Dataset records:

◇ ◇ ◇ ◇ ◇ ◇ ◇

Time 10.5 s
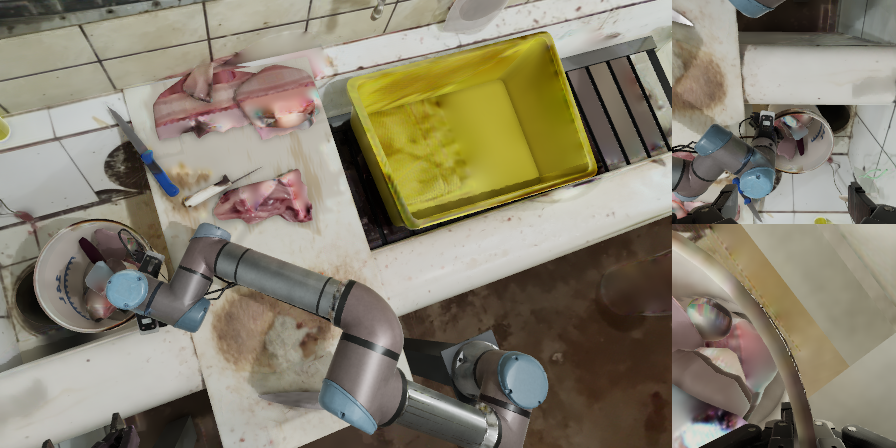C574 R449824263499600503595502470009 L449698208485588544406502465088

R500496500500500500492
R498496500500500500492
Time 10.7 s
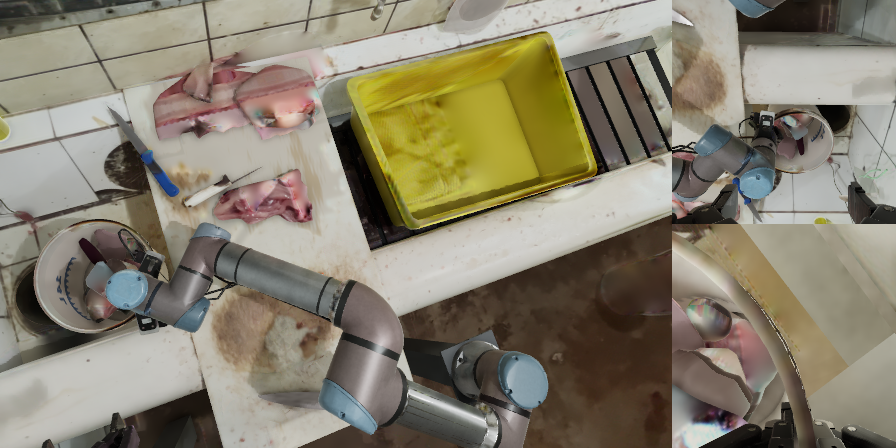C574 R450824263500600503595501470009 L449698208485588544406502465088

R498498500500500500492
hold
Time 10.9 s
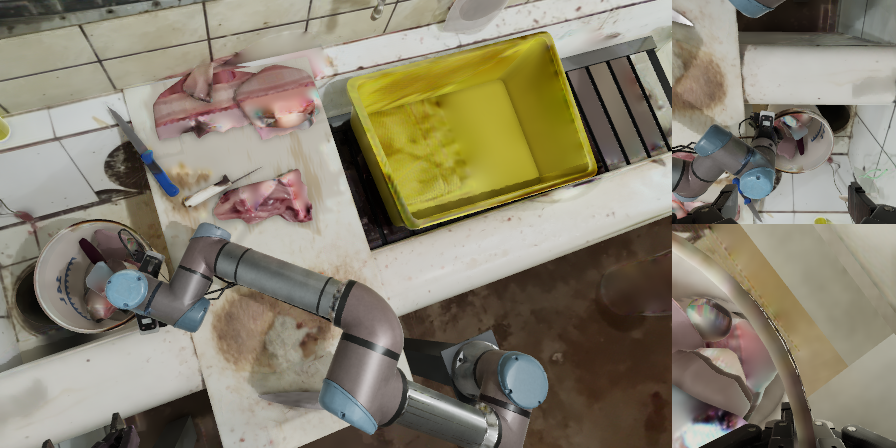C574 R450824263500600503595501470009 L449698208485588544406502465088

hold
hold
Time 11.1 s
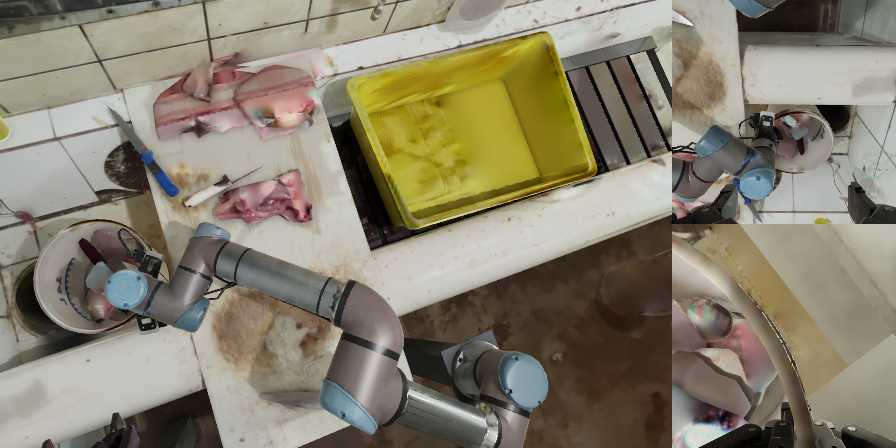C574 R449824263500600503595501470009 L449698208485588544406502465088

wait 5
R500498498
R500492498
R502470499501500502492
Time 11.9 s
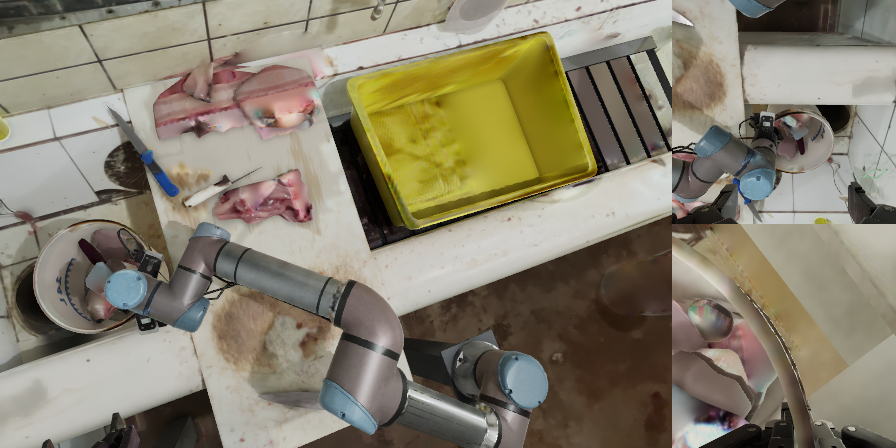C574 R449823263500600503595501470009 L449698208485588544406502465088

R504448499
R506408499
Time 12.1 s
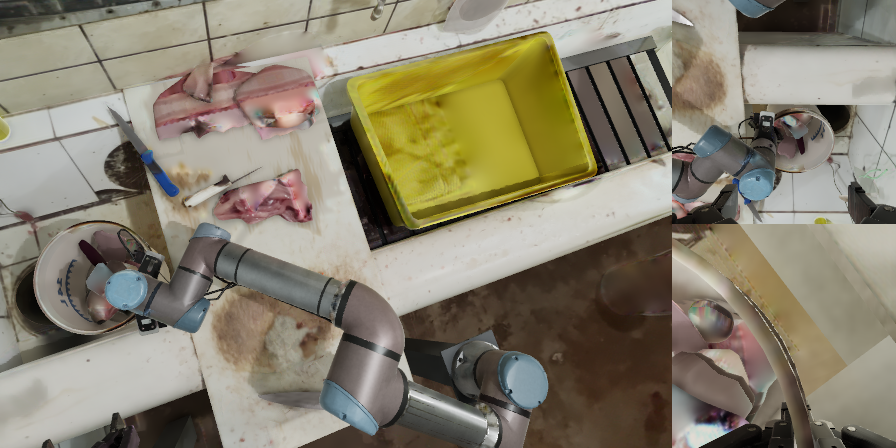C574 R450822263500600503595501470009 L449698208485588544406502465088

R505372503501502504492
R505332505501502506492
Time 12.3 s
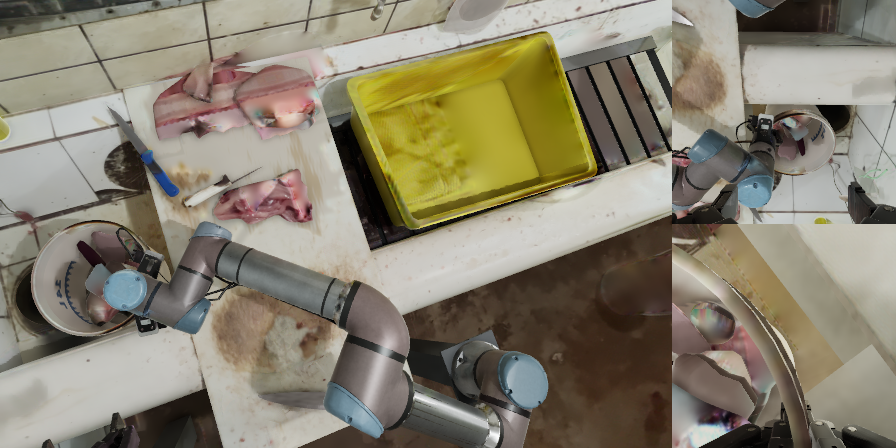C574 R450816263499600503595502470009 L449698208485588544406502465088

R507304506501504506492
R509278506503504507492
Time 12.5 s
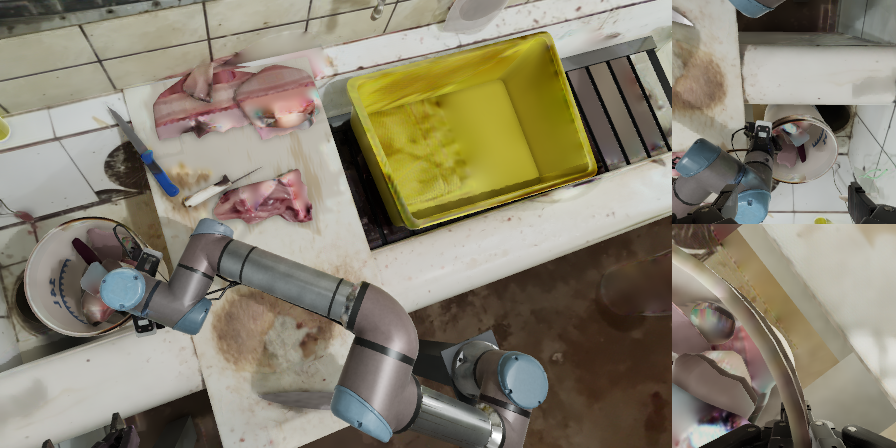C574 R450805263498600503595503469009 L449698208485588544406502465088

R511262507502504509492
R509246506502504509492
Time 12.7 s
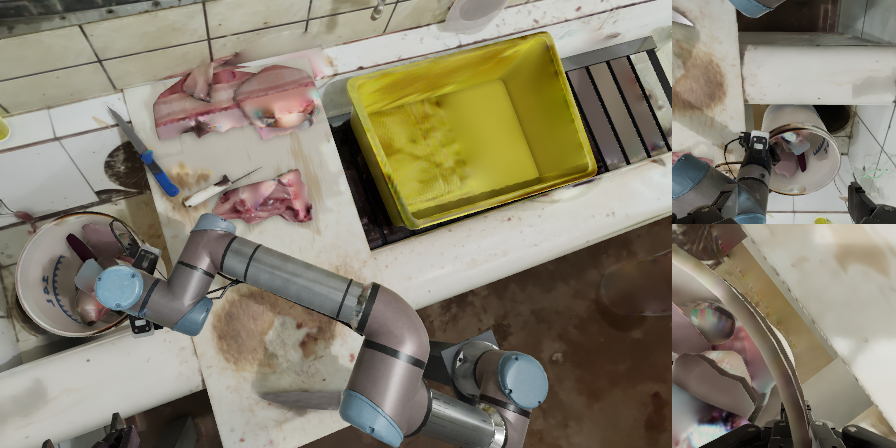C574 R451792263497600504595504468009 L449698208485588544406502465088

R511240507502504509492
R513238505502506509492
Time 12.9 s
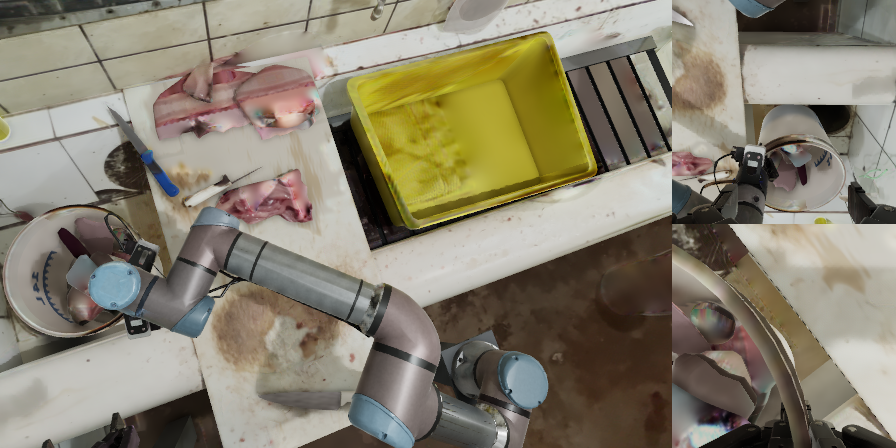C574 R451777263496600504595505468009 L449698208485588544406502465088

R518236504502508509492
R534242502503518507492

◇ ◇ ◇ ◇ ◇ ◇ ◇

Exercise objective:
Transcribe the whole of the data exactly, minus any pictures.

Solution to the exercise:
Time 10.5 s
C574 R449824263499600503595502470009 L449698208485588544406502465088

R500496500500500500492
R498496500500500500492
Time 10.7 s
C574 R450824263500600503595501470009 L449698208485588544406502465088

R498498500500500500492
hold
Time 10.9 s
C574 R450824263500600503595501470009 L449698208485588544406502465088

hold
hold
Time 11.1 s
C574 R449824263500600503595501470009 L449698208485588544406502465088

wait 5
R500498498
R500492498
R502470499501500502492
Time 11.9 s
C574 R449823263500600503595501470009 L449698208485588544406502465088

R504448499
R506408499
Time 12.1 s
C574 R450822263500600503595501470009 L449698208485588544406502465088

R505372503501502504492
R505332505501502506492
Time 12.3 s
C574 R450816263499600503595502470009 L449698208485588544406502465088

R507304506501504506492
R509278506503504507492
Time 12.5 s
C574 R450805263498600503595503469009 L449698208485588544406502465088

R511262507502504509492
R509246506502504509492
Time 12.7 s
C574 R451792263497600504595504468009 L449698208485588544406502465088

R511240507502504509492
R513238505502506509492
Time 12.9 s
C574 R451777263496600504595505468009 L449698208485588544406502465088

R518236504502508509492
R534242502503518507492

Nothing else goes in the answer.